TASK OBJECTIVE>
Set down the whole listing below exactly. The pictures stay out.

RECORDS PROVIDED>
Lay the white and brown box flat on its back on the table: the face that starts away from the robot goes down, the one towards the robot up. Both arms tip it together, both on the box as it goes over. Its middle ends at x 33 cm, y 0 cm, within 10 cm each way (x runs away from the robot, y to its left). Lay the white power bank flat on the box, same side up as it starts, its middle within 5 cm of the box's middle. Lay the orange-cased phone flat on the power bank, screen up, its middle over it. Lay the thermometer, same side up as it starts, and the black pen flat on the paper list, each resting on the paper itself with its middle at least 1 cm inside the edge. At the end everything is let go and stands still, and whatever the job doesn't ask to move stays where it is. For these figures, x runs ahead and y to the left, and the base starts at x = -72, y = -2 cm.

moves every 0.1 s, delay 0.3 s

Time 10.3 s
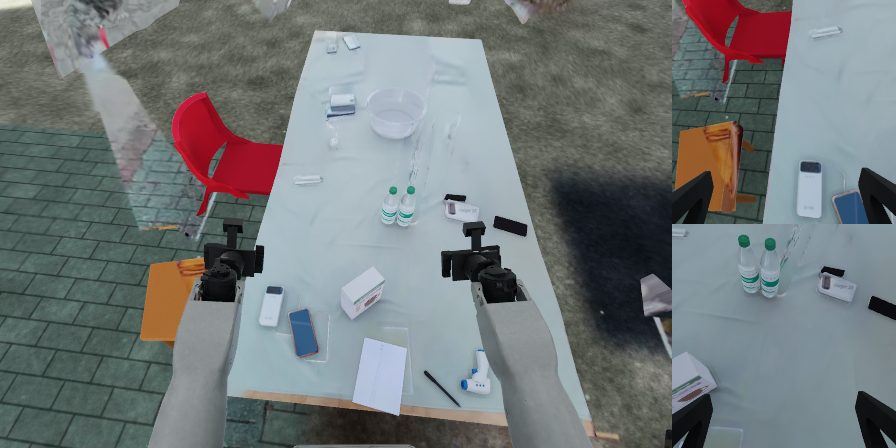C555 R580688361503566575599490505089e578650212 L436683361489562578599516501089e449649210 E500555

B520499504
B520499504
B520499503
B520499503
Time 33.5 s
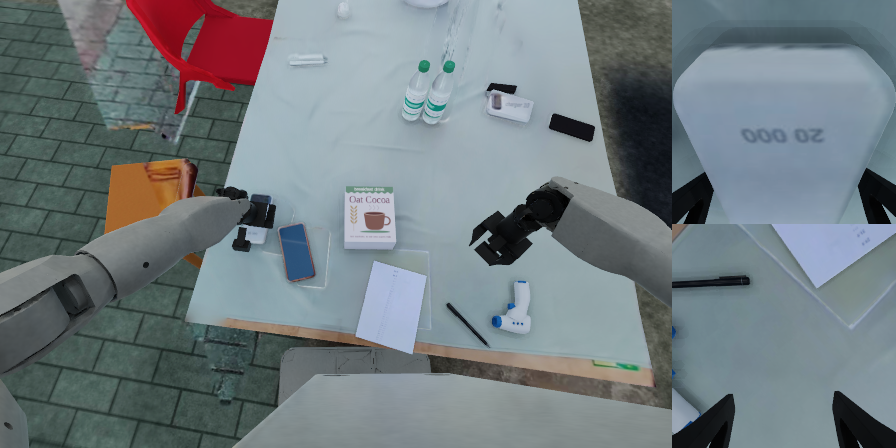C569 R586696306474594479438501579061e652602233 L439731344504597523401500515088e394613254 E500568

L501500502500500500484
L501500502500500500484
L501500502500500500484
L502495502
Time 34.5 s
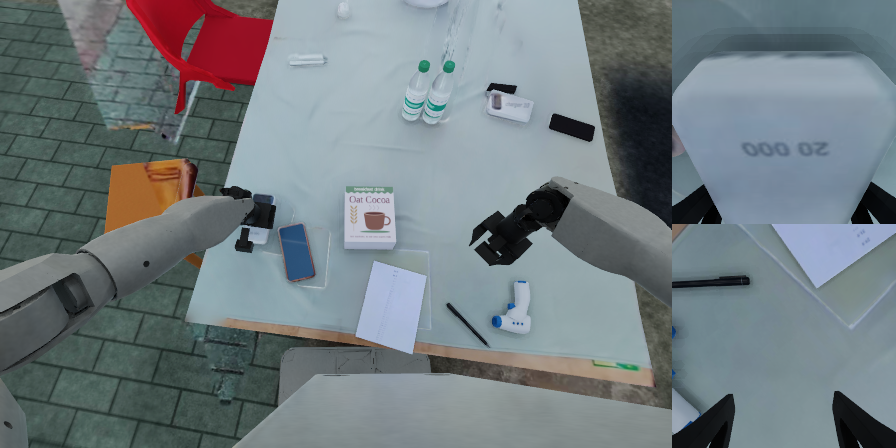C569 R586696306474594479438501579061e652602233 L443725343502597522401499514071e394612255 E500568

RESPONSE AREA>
Lay the white and brown box flat on its back on the table: the face that starts away from the robot goes down, the one towards the robot up. Both arms tip it together, both on the box as it goes over. Its middle ends at x 33 cm, y 0 cm, within 10 cm each way (x runs away from the robot, y to its left). Lay the white power bank flat on the box, same side up as it starts, its middle within 5 cm of the box's middle. Lay the orange-cased phone flat on the power bank, screen up, its middle over it. Lay the thermometer, same side up as it starts, and the black pen flat on the paper list, each resting on the paper itself with its middle at least 1 cm inside the edge. At the end everything is let go and stands still, and whatever the job doesn't ask to move stays where it is. For these figures, x runs ahead and y to the left, and the base starts at x = -72, y = -2 cm.

moves every 0.1 s, delay 0.3 s

Time 10.3 s
C555 R580688361503566575599490505089e578650212 L436683361489562578599516501089e449649210 E500555

B520499504
B520499504
B520499503
B520499503
Time 33.5 s
C569 R586696306474594479438501579061e652602233 L439731344504597523401500515088e394613254 E500568

L501500502500500500484
L501500502500500500484
L501500502500500500484
L502495502
Time 34.5 s
C569 R586696306474594479438501579061e652602233 L443725343502597522401499514071e394612255 E500568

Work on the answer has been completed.